There are several modules in the CATALYST Python API that reside in the pci.api package. The first is the pci.api.datasource module. You can import the module as follows:

from pci.api import datasource

1.1. Datasets¶

A dataset is a collection of data that can include rasters, metadata, control points, and more. In the CATALYST API, datasets are represented by the pci.api.datasource.Dataset class.

The Dataset class can be used to read, write and create datasets.

1.1.1. Opening a dataset¶

The following example shows how to open the irvine.pix Dataset:

import os
import pci
from pci.api import datasource as ds

# get the path to irvine.pix in the demo folder
irvine_pix = os.path.join(pci.getHomePath(), 'demo', 'irvine.pix')

# open the dataset
dataset = ds.open_dataset(irvine_pix)

Note that the dataset must be closed before calling PCI algorithms such as ortho and autogcp, otherwise unpredictable results and errors may occur.

1.1.2. Getting raster dimensions from a dataset¶

The following example shows how get the number of rows, columns and channels of a Dataset:

import os
import pci
from pci.api import datasource as ds

# get the path to irvine.pix in the demo folder
irvine_pix = os.path.join(pci.getHomePath(), 'demo', 'irvine.pix')

# open the dataset
with ds.open_dataset(irvine_pix) as dataset:
    rows = dataset.width
    cols = dataset.height
    chans = dataset.chan_count

1.1.3. Reading metadata from a dataset¶

After you open the dataset, you can read the data. The following example shows how to get the file-level and channel-level metadata.

The first step is to get the AuxiliaryData, which contains auxiliary information and metadata about the file and its raster channels.

You then use the AuxiliaryData to get the metadata for the first channel. The metadata is stored in a dict.

# get the AuxiliaryData
aux = dataset.aux_data

# get the metadata for the first channel
chanmd = aux.get_chan_metadata(1)

# get the 'MeasureType' metadata value for this channel
measuretype = chanmd['MeasureType']

# alternatively, get the 'MeasureType' channel level metadata value directly
measuretype = aux.get_chan_metadata_value('MeasureType', 1)
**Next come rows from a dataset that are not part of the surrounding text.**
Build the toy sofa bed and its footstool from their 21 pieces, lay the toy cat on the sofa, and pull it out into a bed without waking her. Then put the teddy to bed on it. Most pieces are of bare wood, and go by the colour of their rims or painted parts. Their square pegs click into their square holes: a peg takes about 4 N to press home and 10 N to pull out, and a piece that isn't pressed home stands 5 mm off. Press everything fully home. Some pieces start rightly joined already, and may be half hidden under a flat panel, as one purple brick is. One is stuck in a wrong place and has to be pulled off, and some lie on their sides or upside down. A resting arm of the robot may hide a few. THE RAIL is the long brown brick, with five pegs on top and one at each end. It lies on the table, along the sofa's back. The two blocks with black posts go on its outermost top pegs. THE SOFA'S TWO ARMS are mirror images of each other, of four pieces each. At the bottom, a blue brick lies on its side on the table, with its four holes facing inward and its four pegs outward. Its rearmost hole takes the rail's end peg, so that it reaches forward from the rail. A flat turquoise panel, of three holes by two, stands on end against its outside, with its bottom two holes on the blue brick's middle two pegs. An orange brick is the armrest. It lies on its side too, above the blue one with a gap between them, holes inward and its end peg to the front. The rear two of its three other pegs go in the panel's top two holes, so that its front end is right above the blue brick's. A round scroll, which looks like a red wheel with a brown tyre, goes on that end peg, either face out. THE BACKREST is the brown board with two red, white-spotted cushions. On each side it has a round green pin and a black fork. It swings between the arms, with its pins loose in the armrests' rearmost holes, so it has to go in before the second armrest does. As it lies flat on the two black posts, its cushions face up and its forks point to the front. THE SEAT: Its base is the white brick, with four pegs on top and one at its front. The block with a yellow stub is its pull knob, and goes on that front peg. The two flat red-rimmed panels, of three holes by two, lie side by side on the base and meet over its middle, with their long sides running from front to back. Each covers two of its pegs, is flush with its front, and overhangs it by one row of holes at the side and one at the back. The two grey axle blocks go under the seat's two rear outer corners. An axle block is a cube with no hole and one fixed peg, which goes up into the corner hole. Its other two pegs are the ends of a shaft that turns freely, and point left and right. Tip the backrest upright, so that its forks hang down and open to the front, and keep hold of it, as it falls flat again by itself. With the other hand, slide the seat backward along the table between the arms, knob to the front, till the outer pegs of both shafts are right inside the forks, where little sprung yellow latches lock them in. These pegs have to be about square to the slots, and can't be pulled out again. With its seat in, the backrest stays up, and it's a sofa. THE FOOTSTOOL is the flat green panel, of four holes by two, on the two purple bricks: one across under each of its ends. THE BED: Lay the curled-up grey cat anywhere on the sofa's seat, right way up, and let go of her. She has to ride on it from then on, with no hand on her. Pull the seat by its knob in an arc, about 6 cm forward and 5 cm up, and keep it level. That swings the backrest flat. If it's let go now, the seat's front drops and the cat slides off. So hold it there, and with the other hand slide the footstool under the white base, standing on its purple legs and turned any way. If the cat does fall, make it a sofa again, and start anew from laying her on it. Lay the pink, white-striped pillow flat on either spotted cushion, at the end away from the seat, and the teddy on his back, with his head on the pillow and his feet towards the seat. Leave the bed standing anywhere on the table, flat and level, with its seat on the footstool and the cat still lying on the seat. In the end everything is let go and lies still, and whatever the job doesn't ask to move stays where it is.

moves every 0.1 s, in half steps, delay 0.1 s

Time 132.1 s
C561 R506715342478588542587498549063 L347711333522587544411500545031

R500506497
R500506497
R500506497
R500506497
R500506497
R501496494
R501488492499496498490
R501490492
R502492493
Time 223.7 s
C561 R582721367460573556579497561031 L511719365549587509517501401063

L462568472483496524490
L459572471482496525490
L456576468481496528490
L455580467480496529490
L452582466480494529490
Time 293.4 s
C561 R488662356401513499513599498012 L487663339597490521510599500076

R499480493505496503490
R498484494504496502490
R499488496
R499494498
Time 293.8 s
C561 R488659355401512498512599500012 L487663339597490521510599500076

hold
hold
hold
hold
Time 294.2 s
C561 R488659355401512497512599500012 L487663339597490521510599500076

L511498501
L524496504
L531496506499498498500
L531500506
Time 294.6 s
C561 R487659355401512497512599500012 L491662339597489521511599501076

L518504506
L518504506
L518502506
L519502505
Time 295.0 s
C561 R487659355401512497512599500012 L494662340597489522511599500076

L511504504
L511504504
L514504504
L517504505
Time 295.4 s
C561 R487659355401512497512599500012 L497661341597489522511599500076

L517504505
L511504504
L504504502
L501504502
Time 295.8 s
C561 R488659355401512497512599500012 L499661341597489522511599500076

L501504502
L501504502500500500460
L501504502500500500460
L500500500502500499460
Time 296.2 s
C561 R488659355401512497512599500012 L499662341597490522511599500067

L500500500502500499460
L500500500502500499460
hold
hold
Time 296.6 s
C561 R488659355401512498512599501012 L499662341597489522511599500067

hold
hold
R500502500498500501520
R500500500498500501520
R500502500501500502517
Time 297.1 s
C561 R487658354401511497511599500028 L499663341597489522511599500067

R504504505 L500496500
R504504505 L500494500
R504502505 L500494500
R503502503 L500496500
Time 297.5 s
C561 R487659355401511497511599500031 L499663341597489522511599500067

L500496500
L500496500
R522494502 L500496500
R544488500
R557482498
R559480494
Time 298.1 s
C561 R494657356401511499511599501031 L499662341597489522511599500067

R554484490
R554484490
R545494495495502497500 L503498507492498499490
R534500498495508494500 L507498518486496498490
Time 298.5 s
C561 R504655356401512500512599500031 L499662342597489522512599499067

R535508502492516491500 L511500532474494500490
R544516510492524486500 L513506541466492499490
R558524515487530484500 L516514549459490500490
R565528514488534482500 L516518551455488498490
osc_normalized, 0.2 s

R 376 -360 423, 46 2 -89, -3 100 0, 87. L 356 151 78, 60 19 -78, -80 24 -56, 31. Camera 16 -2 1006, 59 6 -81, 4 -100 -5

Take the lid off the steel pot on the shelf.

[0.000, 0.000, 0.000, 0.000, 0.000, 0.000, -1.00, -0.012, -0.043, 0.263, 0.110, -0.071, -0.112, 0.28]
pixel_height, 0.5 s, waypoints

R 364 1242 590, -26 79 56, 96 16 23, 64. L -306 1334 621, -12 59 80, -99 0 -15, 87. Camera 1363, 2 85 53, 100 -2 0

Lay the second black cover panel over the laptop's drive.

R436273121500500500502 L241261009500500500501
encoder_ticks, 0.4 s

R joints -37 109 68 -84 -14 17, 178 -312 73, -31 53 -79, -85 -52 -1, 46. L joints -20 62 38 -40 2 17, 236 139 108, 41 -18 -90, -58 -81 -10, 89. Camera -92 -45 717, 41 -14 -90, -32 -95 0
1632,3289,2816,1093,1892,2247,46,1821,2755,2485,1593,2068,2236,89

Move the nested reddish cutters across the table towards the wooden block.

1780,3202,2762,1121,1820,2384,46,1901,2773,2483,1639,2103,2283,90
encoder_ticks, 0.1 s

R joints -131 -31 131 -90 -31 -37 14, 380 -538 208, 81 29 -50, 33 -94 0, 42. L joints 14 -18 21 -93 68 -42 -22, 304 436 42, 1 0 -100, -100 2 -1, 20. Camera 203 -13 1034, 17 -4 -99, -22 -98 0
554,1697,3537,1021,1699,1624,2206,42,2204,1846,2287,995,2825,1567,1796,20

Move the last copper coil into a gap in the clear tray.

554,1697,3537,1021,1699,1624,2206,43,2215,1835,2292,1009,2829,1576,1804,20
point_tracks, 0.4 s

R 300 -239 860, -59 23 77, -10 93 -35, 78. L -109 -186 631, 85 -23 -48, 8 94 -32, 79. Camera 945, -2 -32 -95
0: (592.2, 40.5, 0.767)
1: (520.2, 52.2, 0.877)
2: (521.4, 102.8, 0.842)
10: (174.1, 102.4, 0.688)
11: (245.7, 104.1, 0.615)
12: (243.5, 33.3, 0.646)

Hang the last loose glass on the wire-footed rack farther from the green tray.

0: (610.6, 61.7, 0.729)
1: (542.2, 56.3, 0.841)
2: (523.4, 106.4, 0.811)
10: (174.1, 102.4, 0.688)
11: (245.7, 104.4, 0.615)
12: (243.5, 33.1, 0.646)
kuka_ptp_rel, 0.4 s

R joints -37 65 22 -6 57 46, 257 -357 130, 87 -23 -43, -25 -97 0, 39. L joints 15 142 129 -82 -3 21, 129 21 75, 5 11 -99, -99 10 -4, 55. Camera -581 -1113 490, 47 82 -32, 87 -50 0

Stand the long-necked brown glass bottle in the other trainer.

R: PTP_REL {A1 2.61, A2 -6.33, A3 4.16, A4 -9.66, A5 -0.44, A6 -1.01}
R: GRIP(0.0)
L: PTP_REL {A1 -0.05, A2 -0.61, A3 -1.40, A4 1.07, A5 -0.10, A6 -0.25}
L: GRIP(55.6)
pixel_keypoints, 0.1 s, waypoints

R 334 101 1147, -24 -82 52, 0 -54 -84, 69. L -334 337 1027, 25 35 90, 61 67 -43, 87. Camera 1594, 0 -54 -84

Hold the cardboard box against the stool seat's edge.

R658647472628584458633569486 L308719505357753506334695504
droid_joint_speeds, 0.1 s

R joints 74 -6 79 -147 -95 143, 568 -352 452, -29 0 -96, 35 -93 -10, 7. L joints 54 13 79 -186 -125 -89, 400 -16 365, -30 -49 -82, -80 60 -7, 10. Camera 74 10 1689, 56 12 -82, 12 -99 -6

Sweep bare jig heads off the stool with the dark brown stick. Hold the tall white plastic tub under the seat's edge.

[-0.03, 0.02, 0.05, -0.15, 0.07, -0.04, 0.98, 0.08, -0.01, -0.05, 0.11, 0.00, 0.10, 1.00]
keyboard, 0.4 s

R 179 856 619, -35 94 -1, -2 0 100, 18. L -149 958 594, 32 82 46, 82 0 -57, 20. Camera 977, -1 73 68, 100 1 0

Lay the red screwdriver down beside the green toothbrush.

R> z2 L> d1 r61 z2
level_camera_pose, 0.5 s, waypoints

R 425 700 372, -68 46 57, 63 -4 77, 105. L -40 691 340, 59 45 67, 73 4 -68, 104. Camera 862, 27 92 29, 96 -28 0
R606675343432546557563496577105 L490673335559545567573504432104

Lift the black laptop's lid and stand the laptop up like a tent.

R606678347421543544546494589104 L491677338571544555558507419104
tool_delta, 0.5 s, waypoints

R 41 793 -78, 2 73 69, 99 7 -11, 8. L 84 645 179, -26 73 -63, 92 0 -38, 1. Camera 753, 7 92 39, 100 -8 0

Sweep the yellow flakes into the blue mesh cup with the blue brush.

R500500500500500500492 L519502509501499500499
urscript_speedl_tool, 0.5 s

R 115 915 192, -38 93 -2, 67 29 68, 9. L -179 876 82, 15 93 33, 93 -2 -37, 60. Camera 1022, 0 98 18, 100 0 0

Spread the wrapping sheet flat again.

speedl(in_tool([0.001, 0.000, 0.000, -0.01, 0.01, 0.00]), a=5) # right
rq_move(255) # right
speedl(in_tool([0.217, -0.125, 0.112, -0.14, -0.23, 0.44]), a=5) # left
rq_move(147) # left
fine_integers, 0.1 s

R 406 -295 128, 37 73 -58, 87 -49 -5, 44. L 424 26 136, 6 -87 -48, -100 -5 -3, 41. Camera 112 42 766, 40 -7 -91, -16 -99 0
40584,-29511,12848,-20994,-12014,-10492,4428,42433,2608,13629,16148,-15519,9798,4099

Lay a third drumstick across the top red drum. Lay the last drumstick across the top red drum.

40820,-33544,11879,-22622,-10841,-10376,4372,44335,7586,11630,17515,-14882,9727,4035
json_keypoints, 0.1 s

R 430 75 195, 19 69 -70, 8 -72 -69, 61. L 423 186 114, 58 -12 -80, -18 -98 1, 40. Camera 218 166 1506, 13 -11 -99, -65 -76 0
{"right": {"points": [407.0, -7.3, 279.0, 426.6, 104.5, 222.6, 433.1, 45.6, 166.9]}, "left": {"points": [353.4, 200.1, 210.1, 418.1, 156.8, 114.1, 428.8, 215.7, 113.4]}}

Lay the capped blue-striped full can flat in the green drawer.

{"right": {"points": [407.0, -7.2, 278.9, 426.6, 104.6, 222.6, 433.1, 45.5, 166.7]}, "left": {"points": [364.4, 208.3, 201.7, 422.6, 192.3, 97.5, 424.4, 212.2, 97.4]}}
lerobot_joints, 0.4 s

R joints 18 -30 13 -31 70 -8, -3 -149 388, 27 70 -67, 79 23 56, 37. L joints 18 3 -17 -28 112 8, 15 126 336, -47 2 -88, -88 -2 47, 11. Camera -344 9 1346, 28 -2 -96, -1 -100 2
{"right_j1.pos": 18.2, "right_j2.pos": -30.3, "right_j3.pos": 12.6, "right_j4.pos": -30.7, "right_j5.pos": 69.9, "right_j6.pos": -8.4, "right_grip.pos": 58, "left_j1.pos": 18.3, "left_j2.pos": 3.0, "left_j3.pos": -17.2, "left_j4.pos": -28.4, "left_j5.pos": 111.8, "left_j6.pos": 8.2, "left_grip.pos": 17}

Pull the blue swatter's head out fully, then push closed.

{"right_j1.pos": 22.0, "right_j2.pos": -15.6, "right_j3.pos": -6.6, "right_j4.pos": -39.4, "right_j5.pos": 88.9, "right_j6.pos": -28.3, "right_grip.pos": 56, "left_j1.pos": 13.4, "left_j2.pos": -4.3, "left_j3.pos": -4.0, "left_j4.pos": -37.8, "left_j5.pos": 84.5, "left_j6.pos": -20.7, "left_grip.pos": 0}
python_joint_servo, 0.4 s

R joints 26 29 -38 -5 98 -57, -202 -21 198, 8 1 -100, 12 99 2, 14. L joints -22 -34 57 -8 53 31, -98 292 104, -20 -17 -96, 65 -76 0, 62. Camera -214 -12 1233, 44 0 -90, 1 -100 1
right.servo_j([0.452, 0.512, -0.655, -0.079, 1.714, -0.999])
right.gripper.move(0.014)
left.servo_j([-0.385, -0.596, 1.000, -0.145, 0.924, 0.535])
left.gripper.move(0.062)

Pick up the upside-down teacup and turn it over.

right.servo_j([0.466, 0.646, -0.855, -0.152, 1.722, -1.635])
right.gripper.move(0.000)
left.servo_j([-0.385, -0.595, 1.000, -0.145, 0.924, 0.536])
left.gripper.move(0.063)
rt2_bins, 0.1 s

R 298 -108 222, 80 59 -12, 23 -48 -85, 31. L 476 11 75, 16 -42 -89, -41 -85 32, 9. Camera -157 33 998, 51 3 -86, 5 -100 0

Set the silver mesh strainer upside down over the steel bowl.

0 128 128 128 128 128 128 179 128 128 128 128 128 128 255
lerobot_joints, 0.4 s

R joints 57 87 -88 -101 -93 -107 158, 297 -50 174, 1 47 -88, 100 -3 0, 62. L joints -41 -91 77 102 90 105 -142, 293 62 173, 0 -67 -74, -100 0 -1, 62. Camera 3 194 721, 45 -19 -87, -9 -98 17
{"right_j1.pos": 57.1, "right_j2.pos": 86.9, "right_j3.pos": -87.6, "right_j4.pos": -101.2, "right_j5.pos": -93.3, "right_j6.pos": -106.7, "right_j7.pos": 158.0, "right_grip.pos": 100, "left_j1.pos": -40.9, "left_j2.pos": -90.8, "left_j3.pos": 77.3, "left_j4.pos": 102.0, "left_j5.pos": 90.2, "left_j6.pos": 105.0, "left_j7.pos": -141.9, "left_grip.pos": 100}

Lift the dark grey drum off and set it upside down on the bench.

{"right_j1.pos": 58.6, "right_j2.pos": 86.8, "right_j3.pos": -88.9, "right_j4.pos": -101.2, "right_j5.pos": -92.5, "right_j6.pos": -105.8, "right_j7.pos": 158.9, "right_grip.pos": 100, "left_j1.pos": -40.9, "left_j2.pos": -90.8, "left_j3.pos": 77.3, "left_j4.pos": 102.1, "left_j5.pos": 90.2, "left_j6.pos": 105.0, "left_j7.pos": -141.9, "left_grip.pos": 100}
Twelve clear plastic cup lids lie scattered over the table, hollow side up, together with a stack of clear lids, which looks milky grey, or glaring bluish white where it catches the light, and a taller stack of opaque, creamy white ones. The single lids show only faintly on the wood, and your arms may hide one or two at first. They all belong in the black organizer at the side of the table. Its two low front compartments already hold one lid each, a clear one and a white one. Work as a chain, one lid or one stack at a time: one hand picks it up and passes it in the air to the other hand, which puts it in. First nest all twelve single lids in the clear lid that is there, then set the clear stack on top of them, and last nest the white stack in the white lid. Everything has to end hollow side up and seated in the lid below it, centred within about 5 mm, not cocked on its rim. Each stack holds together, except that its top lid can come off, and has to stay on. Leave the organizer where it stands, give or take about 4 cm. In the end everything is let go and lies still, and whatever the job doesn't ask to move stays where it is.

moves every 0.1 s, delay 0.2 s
# get the description for the first channel
desc = aux.get_chan_description(1)

# get the 'CoverageType' file level metadata value from the file level metadta dict
filemd = aux.file_metadata
covertype = filemd['CoverageType']

# alternatively, get the 'CoverageType' file level metadata value directly
covertype = aux.get_file_metadata_value('CoverageType')

# print all the file-level key-value pair values
for k, v in filemd.items():
    print("{} - {}".format(k, v))

1.1.4. Writing metadata to a dataset¶

The following code snippet shows how to get the channel-level metadata, add a new entry, and write the metadata back to the dataset. Writing metadata to a dataset requires it to be opened in write mode.

# open dataset in write mode
with ds.open_dataset(irvine_pix, ds.eAM_WRITE) as dataset:
    # get the AuxiliaryData
    aux = dataset.aux_data

    # get the metadata for the first channel
    mdmap = aux.get_chan_metadata(1)

    # set the NO_DATA_VALUE to -32768
    mdmap['NO_DATA_VALUE'] = '-32768'

    # set the metdata map back to the AuxiliaryData
    aux.set_chan_metadata(mdmap, 1)

    # set the AuxiliaryData back to the dataset
    dataset.aux_data = aux

1.1.5. Creating a new raster dataset¶

The following code snippet shows how to create a new PCIDSK (.pix) dataset, which is tiled 256:

from pci.api import datasource as ds
from pci.api import gobs

# create a new data-set object
with ds.new_dataset('myfile.pix', 'PCIDSK', 'TILED=256') as newds:

    # the image will be 2000x1000 8U with 3 channels
    info = gobs.RasterInfo(width=2000,
                           height=1000,
                           chans_count=3,
                           datatype=gobs.DT_8U)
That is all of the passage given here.